SSIM/DSSIM comparison:

bash ./ssim.sh -p 6 harley.jpg harley60.avif
ssim=0.998652 dssim=0.001348
bash ./ssim.sh -p 6 harley.jpg harley60.jxl 
ssim=0.99889 dssim=0.00111

Because this image is highly compressible in the center, I had to stretch the script to 6 decimal places just to see a difference at q60. Once again, JXL mathematically wins the structural similarity test. But look at the file sizes: 203KB (JXL) vs 160KB (AVIF). For web delivery, AVIF is the far more practical choice, as the visual differences are imperceptible to the naked eye.

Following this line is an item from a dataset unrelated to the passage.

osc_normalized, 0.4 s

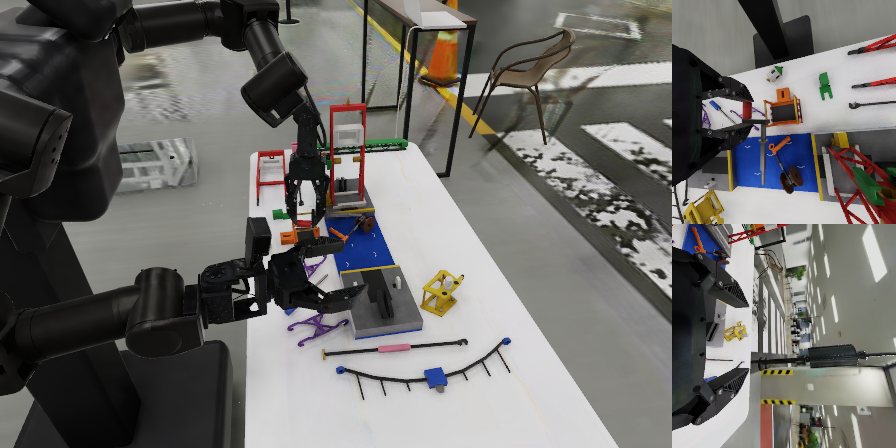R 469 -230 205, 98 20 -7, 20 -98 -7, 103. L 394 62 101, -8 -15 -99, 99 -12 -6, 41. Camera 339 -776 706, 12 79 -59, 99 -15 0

Original 3: Vintage New York

Finally, let’s run a vintage street image through both encoders at q50.

NY-1970s

JPEG-XL (Encoded at q50):

https://www.coderevere.com/images/ny70-50.jxl?imbypass=true

AVIF (Encoded at q50): NY-1970s

SSIM/DSSIM comparison:

bash ./ssim.sh -p 6 ny70.jpg ny70-50.avif
ssim=0.993976 dssim=0.006024
bash ./ssim.sh -p 6 ny70.jpg ny70-50.jxl  
ssim=0.994092 dssim=0.005908

There is barely any structural difference between the two. However, AVIF wins hands down due to its massive efficiency advantage yet again: 177KB (JXL) vs 114KB (AVIF).

The Verdict

AVIF is the overall winner for web developers. Its aggressive compression algorithms and widespread browser support make it the undisputed champion for bandwidth savings. However, JPEG-XL remains an incredibly powerful format with distinct advantages for professional photography, lossless archival, and environments where retaining exact film grain and texture is critical.